Another way is to use a special terminator value of your array type which if encountered will be determined as the end of the array. In this case you need not preserve the size. For example a string is '\0' terminated, so all the string functions know that when a '\0' character is encounter in the char array it will consider that the string has end.
UPDATE
Because this is a generic function and the array can be of any type, one thing which you can do is like this:
struct _my_generic_arr {
void *arr;
int n;
int type;
} my_generic_arr;
When populating this array you can use any type. To identify which type, pass an identified in the type component. Each unique value will determine which type does the arr pointer actually points to (was actually the intended type to be pointed). The n will define the length. Now, depending on different values of type make a switch - case or an if - else ladder or nest, and process the array as you need.
It is impossible in c to track the size of an array in other block,,
It would be a better option to pass the size of the array along..
The other option would be to declare a global variable that has the size and using that variable inside the function
Eg,,
int size=<some value>
void main()
{
int arr[<same value>];
}
void print(T t)
{
for(int i = 0; i < size; i++)
{
printf("%d ",t[i]) //assuming T as int
}
printf("\n");
}
In C, you would need to pass two additional parameters: the size of the array (as you mentioned), and some way of indicating how to convert t[i] into a string. To convert t[i] to a string, you could create a custom switch statement to decode possible types, pass a pointer to a function that will return the string pointer, or you could pass the printf format specifier (e.g. "%d" for integer).

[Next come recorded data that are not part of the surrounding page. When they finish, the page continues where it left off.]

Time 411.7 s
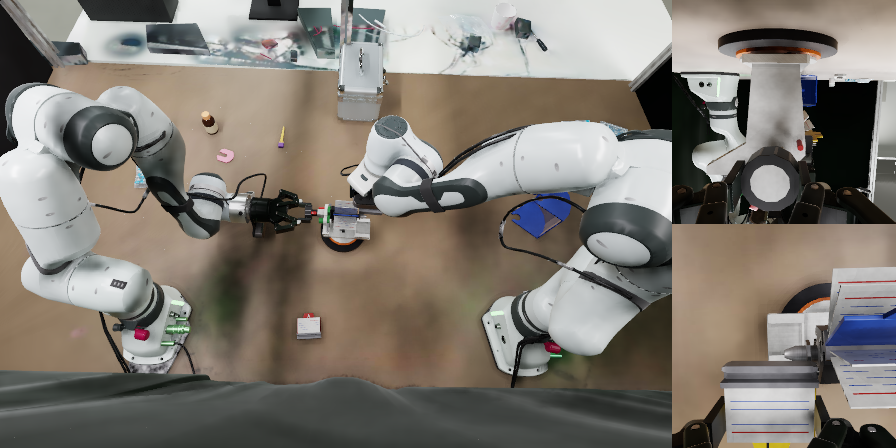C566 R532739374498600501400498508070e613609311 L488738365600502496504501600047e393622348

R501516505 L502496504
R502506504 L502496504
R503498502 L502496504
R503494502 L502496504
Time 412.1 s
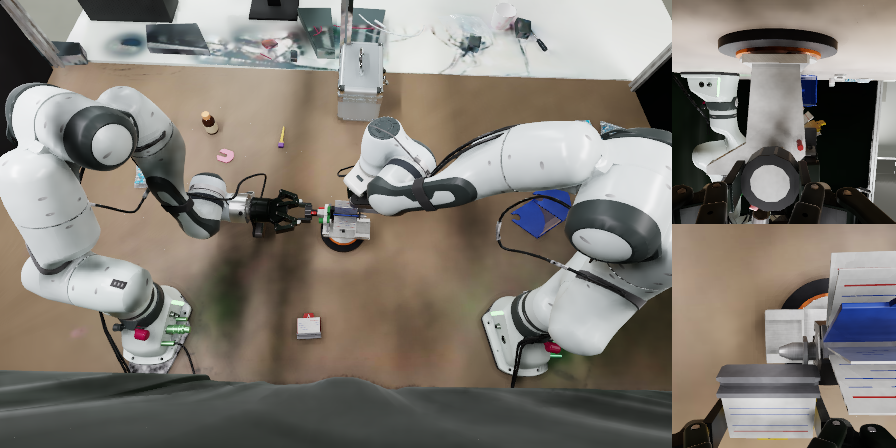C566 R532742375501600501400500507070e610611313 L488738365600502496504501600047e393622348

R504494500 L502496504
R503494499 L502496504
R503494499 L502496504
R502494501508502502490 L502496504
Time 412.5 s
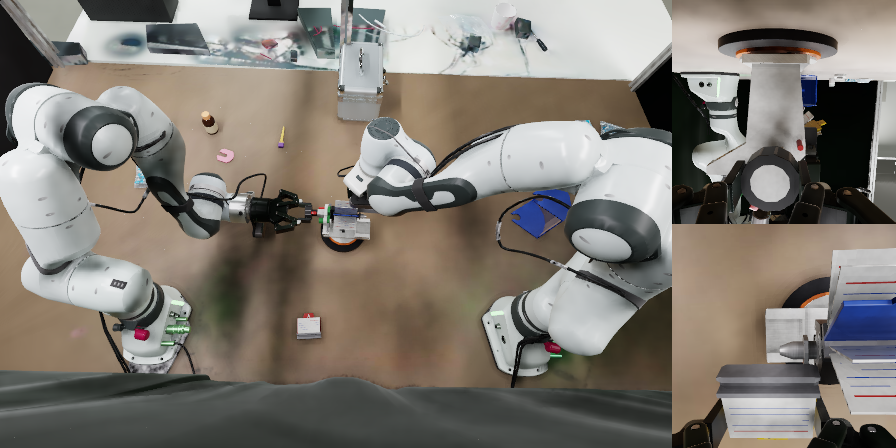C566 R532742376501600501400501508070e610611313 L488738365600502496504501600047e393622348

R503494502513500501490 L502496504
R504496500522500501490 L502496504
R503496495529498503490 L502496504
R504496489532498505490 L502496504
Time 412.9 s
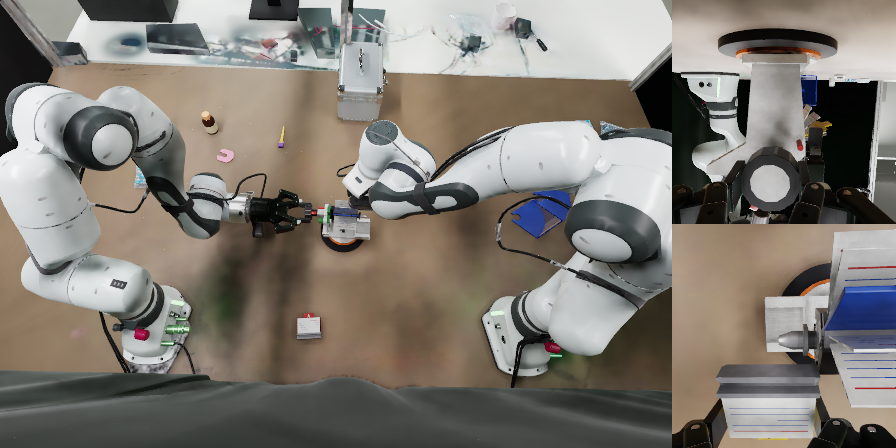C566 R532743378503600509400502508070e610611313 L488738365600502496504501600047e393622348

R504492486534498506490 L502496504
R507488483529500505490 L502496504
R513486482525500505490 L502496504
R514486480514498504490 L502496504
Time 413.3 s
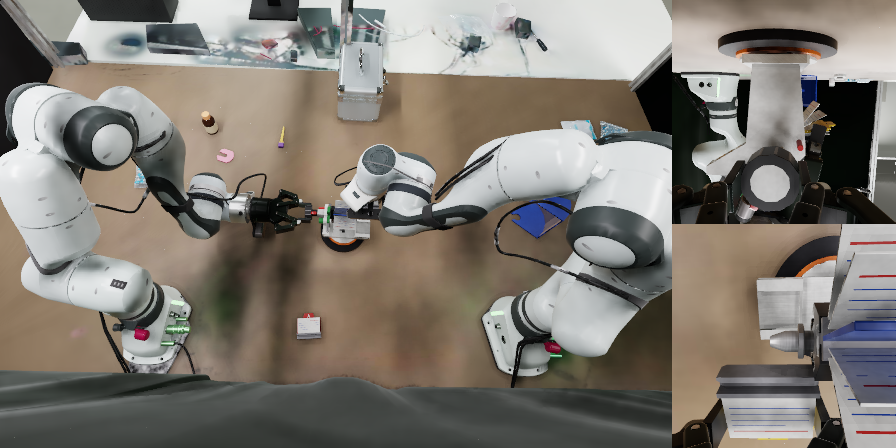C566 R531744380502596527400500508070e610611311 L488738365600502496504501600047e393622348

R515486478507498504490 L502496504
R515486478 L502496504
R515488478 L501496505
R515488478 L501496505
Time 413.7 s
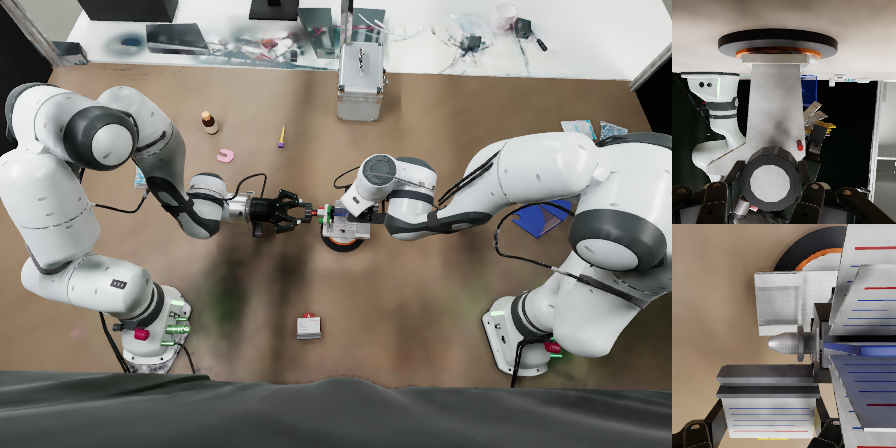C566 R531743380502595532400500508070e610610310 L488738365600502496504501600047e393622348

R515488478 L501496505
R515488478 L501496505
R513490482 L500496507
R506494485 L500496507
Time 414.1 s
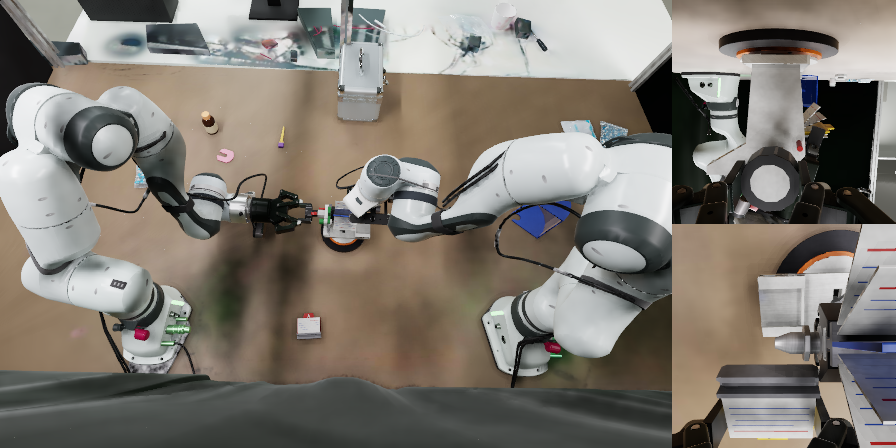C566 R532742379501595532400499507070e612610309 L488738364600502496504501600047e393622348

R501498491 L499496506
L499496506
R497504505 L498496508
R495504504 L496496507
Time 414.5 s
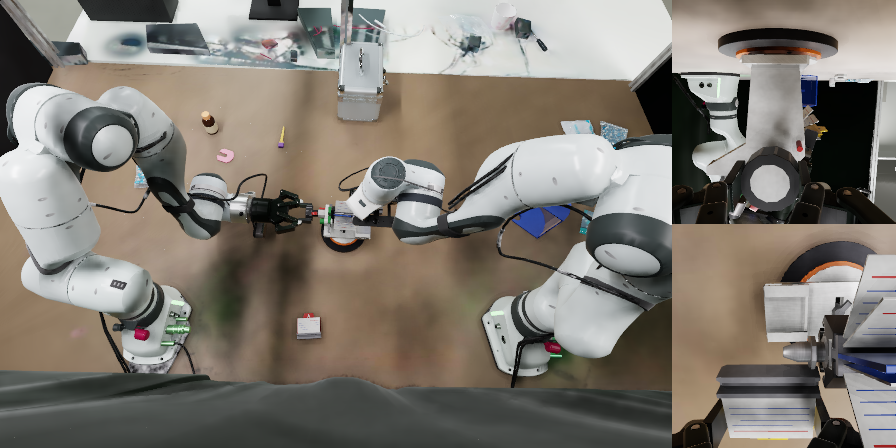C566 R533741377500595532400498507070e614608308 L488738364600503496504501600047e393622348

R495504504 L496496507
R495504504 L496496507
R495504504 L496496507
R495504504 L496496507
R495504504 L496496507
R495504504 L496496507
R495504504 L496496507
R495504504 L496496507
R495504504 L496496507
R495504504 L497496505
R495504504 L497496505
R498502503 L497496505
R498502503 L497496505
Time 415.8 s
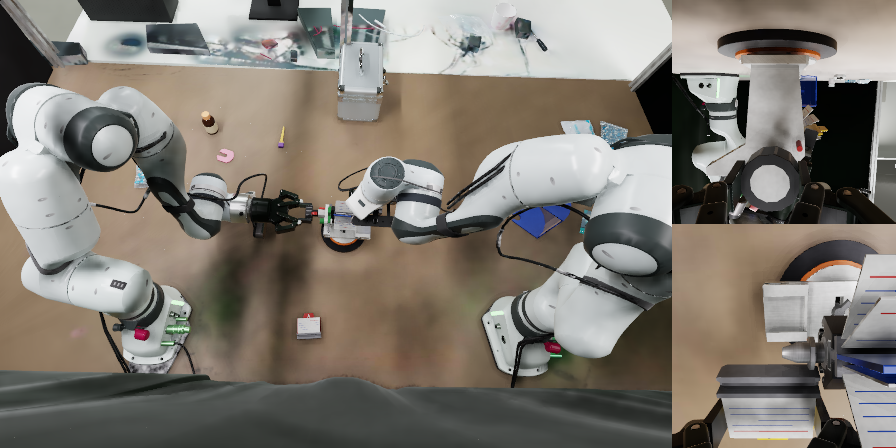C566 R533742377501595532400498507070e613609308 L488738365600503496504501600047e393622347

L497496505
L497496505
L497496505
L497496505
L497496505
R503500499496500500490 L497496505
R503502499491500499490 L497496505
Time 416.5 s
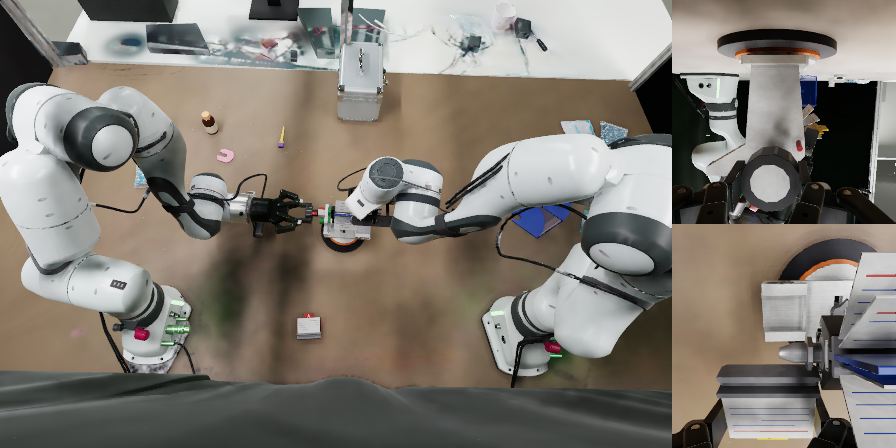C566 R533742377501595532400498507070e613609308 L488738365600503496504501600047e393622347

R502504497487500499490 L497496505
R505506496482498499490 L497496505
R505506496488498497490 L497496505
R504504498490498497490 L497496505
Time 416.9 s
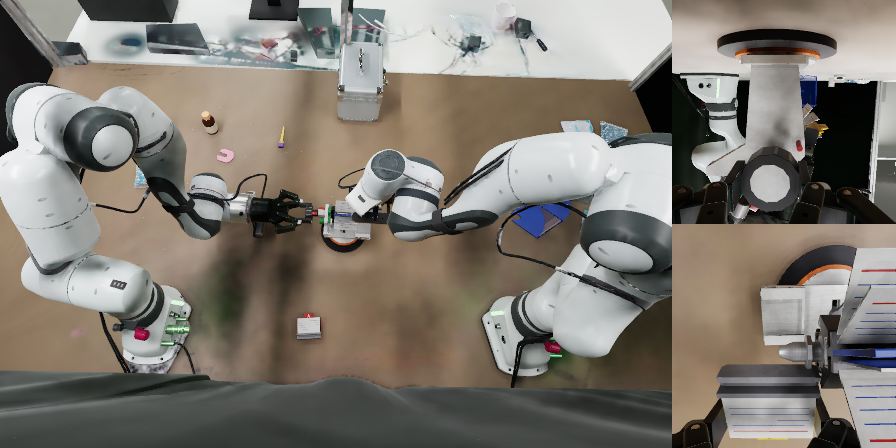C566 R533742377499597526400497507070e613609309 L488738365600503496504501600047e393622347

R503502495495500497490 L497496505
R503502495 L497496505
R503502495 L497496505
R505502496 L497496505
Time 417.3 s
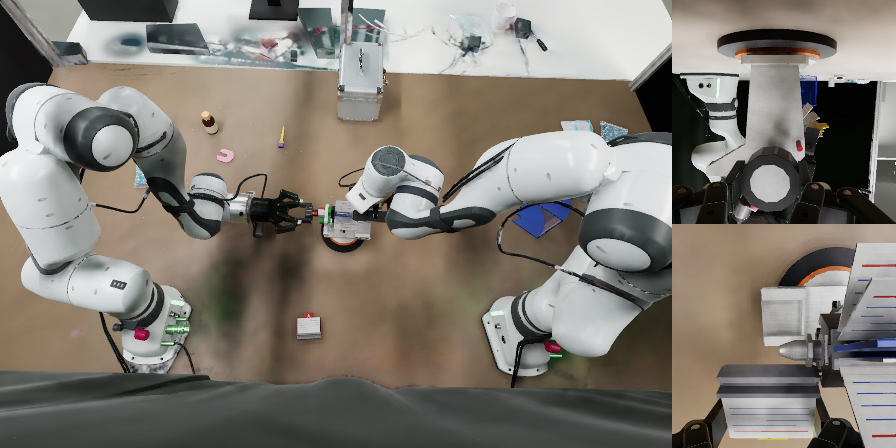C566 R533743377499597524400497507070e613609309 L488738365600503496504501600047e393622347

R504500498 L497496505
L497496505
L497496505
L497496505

The problem is larger than you think. If you have an array of size 12, how do you know what data is held in that array? It could be 3 char*'s (on 32 bit system), 3 int32_t's, or even 12 chars. You have no way of knowing how to interpret the data. The best you could do is to implement your own version of a v-table and putting a print or toString function into it.
typedef struct {
void *array;
size_t length;
int element_width;
printer_t to_string;
} container;
printer_t is a type that describes a function pointer that takes an element pointer and returns a string (or prints it, if you don't want to free the string). This is almost never worth doing in C. That doesn't mean it can't be done. I would emphasize, though, that none of this is intended to imply that it should be done.
The function itself would look something like this:
void print(container *thing)
{
size_t offset;
int width;
char *stringified;
width = thing->element_width;
for (offset = 0; offset * width < thing->length; offset += width)
{
stringified = thing->to_string(thing->array + offset);
printf("%s ", stringified);
free(stringified);
}
}
What this does is essentially turn a struct into a faux class with a function pointer for a method. You could be more object-oriented and put the method in the type being printed and make it an array of those instead. Either way, it's not a good idea. C is for writing C. If you try to write in a different language, you'll end up with all sorts of terrible stuff like this.